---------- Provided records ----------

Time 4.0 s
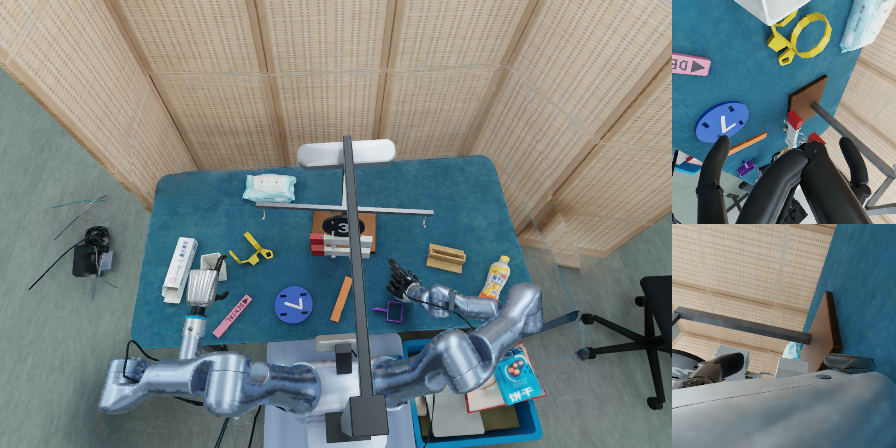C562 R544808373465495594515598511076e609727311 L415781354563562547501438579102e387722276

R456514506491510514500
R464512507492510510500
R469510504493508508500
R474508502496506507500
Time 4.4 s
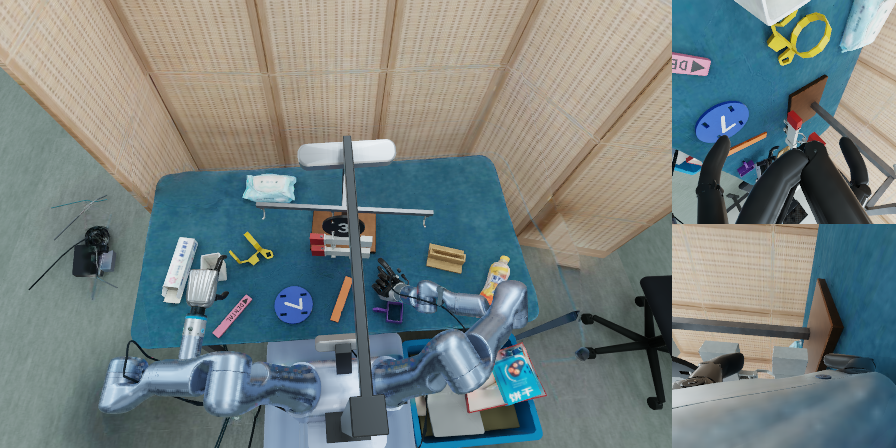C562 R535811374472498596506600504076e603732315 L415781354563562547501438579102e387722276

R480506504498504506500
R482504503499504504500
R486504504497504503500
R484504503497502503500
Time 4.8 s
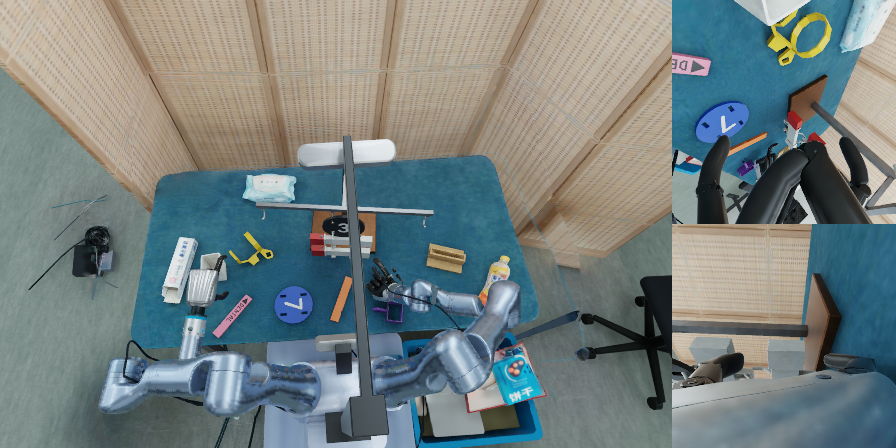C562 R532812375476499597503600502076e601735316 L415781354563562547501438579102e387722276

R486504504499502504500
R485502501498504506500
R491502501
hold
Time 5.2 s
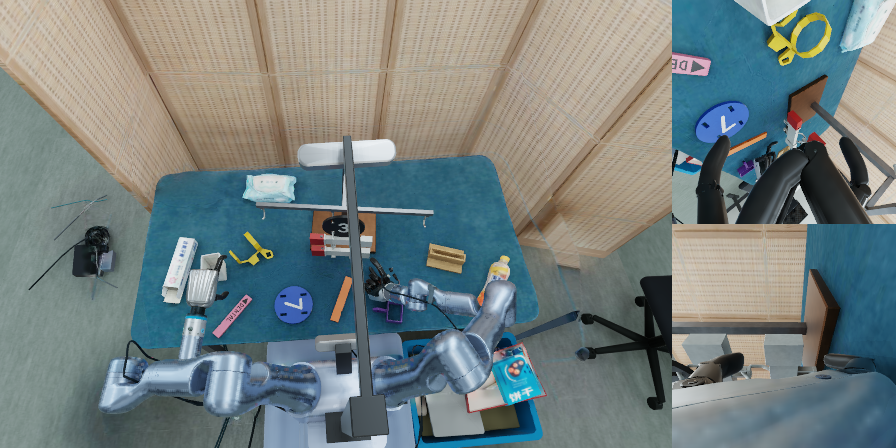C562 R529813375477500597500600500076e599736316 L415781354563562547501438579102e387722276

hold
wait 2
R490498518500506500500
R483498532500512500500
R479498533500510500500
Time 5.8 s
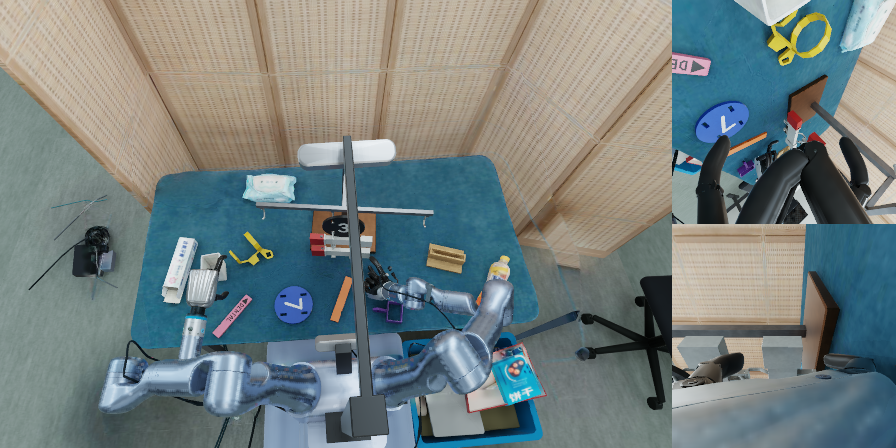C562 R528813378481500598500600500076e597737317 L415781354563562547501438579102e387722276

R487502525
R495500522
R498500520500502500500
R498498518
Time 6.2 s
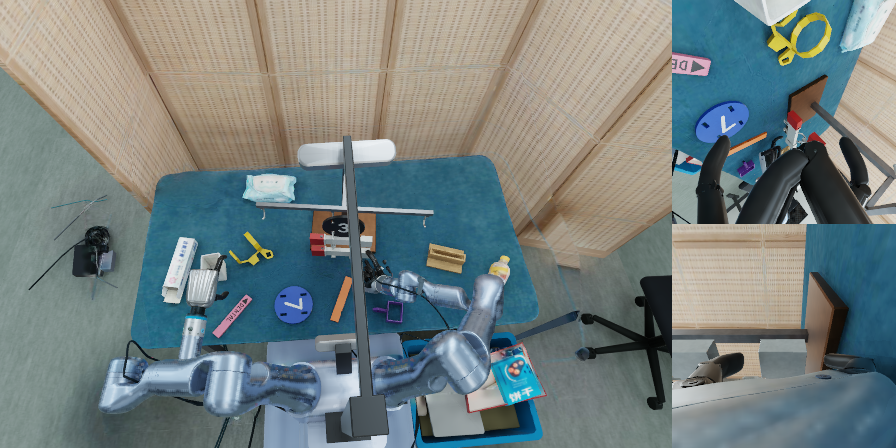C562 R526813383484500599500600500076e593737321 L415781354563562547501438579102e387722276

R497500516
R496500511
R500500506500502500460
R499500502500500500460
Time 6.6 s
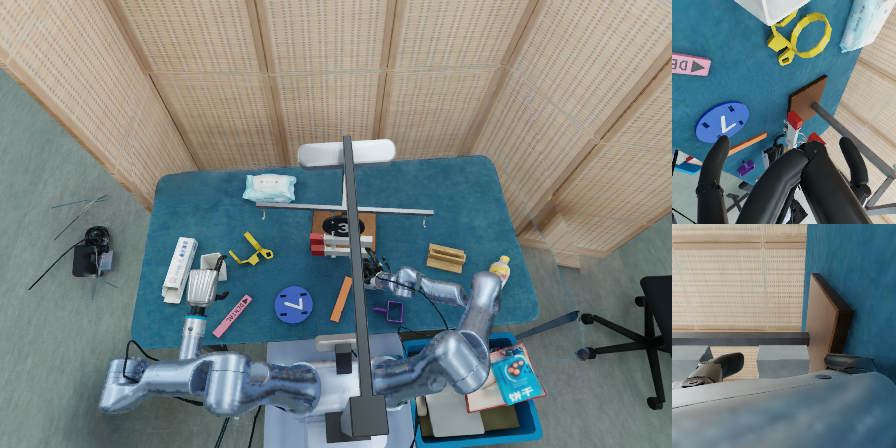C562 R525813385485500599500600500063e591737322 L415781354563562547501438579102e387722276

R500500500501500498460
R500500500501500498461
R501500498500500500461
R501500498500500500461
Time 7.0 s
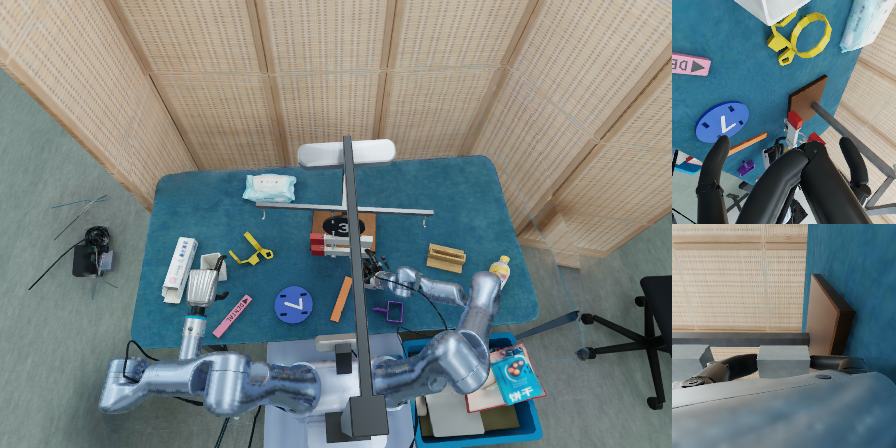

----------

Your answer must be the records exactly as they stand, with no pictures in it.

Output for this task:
Time 4.0 s
C562 R544808373465495594515598511076e609727311 L415781354563562547501438579102e387722276

R456514506491510514500
R464512507492510510500
R469510504493508508500
R474508502496506507500
Time 4.4 s
C562 R535811374472498596506600504076e603732315 L415781354563562547501438579102e387722276

R480506504498504506500
R482504503499504504500
R486504504497504503500
R484504503497502503500
Time 4.8 s
C562 R532812375476499597503600502076e601735316 L415781354563562547501438579102e387722276

R486504504499502504500
R485502501498504506500
R491502501
hold
Time 5.2 s
C562 R529813375477500597500600500076e599736316 L415781354563562547501438579102e387722276

hold
wait 2
R490498518500506500500
R483498532500512500500
R479498533500510500500
Time 5.8 s
C562 R528813378481500598500600500076e597737317 L415781354563562547501438579102e387722276

R487502525
R495500522
R498500520500502500500
R498498518
Time 6.2 s
C562 R526813383484500599500600500076e593737321 L415781354563562547501438579102e387722276

R497500516
R496500511
R500500506500502500460
R499500502500500500460
Time 6.6 s
C562 R525813385485500599500600500063e591737322 L415781354563562547501438579102e387722276

R500500500501500498460
R500500500501500498461
R501500498500500500461
R501500498500500500461
Time 7.0 s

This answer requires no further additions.